Furthermore, Australian intelligence officers, who are alleged to have paid the bribes, enjoy immunity from prosecution under Australian criminal and civil law, provided they are undertaking their lawful duties.

There is a question of whether the alleged payments would constitute a contravention of the International Protocol against the Smuggling of Migrants by Land, Sea and Air, which Australia is party to.

Flyer - Australien No Way
Abbott's government is seeking a no-nonsense approach to boat migrantsImage: customs.gov.au

"The alleged activity clearly sees Australia in contravention of that protocol in terms of making payments to people smugglers - which is effectively engaging in a people smuggling activity - and failing to engage in co-operation with a regional partner to whom the people smugglers had been directed to take persons - in this case, Indonesia," professor Rothwell says.

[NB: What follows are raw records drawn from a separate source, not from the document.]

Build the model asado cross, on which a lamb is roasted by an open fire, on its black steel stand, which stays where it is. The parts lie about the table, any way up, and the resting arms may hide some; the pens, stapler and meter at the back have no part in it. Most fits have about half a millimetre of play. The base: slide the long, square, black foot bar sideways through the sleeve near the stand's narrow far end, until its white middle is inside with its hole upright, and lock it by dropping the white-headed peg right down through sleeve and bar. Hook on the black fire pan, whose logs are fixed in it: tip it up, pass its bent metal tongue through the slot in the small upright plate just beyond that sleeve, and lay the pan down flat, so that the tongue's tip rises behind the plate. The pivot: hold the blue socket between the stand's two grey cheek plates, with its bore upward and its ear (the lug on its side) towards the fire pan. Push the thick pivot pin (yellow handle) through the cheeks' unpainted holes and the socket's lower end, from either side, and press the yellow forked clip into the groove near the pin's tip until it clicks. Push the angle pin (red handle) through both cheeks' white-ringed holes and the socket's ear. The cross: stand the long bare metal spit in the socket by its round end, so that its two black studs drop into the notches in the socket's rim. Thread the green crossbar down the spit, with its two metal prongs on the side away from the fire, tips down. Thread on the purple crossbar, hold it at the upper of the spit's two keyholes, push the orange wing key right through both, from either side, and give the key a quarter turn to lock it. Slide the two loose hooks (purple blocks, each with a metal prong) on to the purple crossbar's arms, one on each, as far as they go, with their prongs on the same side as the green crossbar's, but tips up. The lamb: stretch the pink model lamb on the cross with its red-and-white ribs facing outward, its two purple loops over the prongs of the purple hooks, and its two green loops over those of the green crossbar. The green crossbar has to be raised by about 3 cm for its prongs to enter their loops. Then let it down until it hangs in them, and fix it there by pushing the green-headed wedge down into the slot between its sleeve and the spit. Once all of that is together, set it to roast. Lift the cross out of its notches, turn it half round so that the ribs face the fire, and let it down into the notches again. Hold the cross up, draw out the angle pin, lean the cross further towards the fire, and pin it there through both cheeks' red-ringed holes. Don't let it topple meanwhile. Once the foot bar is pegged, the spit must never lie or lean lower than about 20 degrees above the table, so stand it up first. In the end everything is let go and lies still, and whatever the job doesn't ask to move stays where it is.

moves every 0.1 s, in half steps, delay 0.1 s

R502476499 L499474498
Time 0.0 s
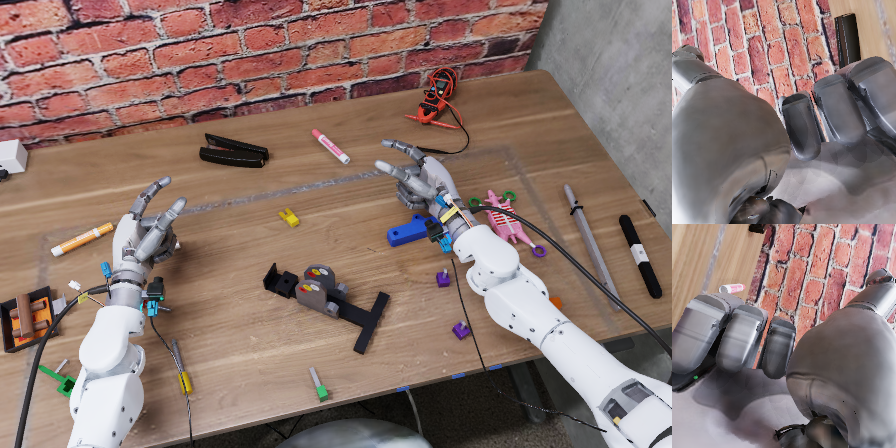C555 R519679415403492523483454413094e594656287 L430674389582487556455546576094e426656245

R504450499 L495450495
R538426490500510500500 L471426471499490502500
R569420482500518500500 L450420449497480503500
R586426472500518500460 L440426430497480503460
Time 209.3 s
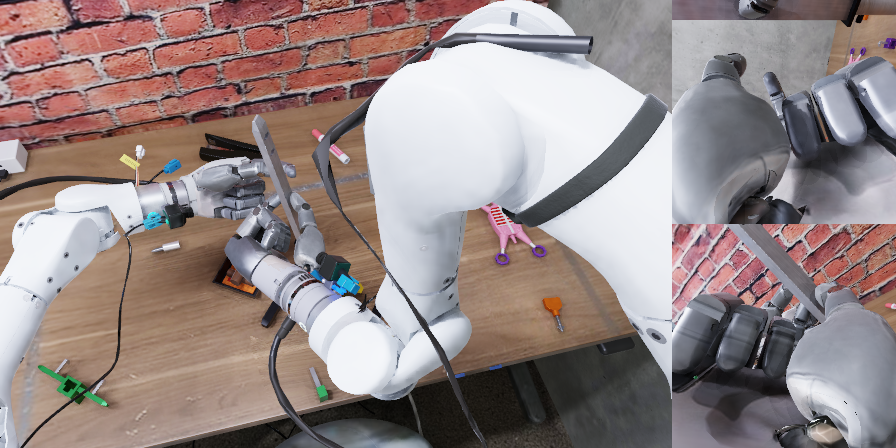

"It would depend upon Indonesia as the aggrieved country seeking to take action against Australia for breach of the treaty provisions. So the ball is very much in Indonesia's court."

Roller coaster relationship

Dr. Jonathan Bogais, adjunct professor at the University of Sydney, describes the Australian-Indonesian relationship as "a car on a roller coaster."

"It goes up and it goes down and that's been going on for well over 60 years now."

Vedi Hadiz, professor of Asian Societies and Politics at Murdoch University in Australia, agrees: "Because of the mutual needs of the two countries and their geographical proximity, they tend to go back to business as usual. The last couple of years have been particularly notable for the seriousness of a successive number of events that have contributed to a spiralling of the relationship."

Myuran Sukumaran Andrew Chan Indonesien Todestrafe
The executions of Andrew Chan (r.) and Myuran Sukumaran (l.) on drugs charges also strained bilateral tiesImage: picture-alliance/MADE NAGI

Those events have included 2013 revelations that Australian intelligence agencies had tapped the phone of Indonesia's president, naval breaches by Australia into Indonesian territorial waters, and Prime Minister Tony Abbott's request that Indonesia reciprocate for Australian aid by sparing two Australians from execution.

Dr Bogais says: "Indonesia was scandalized by the revelation that Australian secret services were spying on the wife of the former President. Indonesia tends to look at Australia as a country that is lecturing them into how to run their own affairs - a Western nation with no regard for their sovereignty."

After international outrage was sparked by Indonesia's April execution of seven foreign nationals, including two Australians, Australia's ambassador returned to Indonesia days before the bribery allegations surfaced.

Professor Hadiz says: "The Indonesians are now saying, 'Look - the international community, with the prodding of Australia, has criticized Indonesia for the executions, but look at what Australia has been doing.' Australia has been turning back boats with little mind for the safety and fate of these refugees. It has put people in detention in conditions that have been reported as being fairly deplorable."

Compounding this, Hadiz says, are the allegations that Canberra "may be paying criminals" in order to achieve its policy goals.

"Indonesia is now saying, 'which one of the two governments is transgressing international norms?' It can't just be Indonesia. It's obvious both are doing so in their different ways."

Dr Bogais says that 20 years ago Australia was considered "the international citizen," but this has radically changed under Abbott's administration. Furthermore, the professor notes how "part of the Australian population actually supports this very radical way," on the basis that they would rather keep the refugee problem beyond the country's coastline.

"So if people die at sea: 'Well that's not okay, but as long as they don't die near the coast of Australia, that is much better.' I think that's something that the Indonesians are taking offense at, and not just the Indonesians either - that is a view all across the region."